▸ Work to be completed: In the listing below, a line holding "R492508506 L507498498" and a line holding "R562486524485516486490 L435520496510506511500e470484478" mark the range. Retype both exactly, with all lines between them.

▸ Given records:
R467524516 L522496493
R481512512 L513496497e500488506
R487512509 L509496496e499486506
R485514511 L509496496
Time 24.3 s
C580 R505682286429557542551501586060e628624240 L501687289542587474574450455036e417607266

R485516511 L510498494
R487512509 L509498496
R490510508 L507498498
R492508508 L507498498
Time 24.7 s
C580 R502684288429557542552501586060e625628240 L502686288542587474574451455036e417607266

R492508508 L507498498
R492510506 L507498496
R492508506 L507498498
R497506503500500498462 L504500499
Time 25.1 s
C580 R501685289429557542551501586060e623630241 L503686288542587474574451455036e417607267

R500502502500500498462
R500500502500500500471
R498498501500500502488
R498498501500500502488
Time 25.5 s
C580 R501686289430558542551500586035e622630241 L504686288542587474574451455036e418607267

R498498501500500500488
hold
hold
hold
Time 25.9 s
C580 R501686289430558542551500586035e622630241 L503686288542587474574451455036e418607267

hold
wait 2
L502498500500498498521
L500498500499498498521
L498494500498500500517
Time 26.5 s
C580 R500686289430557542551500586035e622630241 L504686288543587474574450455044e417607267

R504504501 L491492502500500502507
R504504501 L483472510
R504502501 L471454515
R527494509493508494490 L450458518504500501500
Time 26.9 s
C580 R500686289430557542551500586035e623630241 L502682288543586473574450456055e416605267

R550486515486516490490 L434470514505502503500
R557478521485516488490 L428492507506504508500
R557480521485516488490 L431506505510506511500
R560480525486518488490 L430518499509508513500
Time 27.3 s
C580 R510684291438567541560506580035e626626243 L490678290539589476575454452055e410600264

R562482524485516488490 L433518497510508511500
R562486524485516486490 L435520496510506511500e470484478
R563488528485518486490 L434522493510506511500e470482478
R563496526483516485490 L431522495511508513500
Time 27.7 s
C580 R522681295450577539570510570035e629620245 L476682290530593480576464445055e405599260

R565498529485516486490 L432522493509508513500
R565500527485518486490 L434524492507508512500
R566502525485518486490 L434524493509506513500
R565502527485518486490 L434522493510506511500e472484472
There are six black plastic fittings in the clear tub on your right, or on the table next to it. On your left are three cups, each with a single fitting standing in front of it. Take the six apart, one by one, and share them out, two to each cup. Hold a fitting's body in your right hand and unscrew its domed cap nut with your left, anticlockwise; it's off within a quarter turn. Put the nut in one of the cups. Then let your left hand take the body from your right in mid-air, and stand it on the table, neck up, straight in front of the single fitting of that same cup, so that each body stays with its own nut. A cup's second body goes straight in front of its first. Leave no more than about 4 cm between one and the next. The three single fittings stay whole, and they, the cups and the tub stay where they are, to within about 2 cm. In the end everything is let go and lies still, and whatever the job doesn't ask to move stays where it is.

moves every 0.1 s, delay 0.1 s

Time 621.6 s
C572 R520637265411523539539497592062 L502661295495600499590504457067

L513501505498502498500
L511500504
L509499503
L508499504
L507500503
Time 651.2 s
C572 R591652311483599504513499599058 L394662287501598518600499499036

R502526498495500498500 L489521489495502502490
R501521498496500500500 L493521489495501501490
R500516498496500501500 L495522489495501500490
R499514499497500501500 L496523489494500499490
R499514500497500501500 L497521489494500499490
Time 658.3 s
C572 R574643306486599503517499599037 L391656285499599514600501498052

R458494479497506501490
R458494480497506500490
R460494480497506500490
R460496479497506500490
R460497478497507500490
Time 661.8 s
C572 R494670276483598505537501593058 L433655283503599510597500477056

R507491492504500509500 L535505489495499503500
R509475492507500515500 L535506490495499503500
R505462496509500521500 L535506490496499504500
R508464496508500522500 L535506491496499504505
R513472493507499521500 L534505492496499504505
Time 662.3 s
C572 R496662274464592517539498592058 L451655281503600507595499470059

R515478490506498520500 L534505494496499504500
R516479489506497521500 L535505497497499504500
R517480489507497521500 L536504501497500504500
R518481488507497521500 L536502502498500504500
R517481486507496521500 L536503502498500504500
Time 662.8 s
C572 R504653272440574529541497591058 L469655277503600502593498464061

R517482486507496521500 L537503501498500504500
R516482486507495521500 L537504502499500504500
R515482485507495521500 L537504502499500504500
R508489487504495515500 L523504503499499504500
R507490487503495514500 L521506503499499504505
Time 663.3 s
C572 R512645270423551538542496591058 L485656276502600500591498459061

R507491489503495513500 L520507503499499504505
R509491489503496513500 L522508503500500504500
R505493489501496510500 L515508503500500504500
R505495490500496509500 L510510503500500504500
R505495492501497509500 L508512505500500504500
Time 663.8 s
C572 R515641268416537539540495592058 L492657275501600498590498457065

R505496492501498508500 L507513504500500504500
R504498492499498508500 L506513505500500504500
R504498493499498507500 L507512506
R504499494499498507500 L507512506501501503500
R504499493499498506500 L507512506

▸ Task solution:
R492508506 L507498498
R497506503500500498462 L504500499
Time 25.1 s
C580 R501685289429557542551501586060e623630241 L503686288542587474574451455036e417607267

R500502502500500498462
R500500502500500500471
R498498501500500502488
R498498501500500502488
Time 25.5 s
C580 R501686289430558542551500586035e622630241 L504686288542587474574451455036e418607267

R498498501500500500488
hold
hold
hold
Time 25.9 s
C580 R501686289430558542551500586035e622630241 L503686288542587474574451455036e418607267

hold
wait 2
L502498500500498498521
L500498500499498498521
L498494500498500500517
Time 26.5 s
C580 R500686289430557542551500586035e622630241 L504686288543587474574450455044e417607267

R504504501 L491492502500500502507
R504504501 L483472510
R504502501 L471454515
R527494509493508494490 L450458518504500501500
Time 26.9 s
C580 R500686289430557542551500586035e623630241 L502682288543586473574450456055e416605267

R550486515486516490490 L434470514505502503500
R557478521485516488490 L428492507506504508500
R557480521485516488490 L431506505510506511500
R560480525486518488490 L430518499509508513500
Time 27.3 s
C580 R510684291438567541560506580035e626626243 L490678290539589476575454452055e410600264

R562482524485516488490 L433518497510508511500
R562486524485516486490 L435520496510506511500e470484478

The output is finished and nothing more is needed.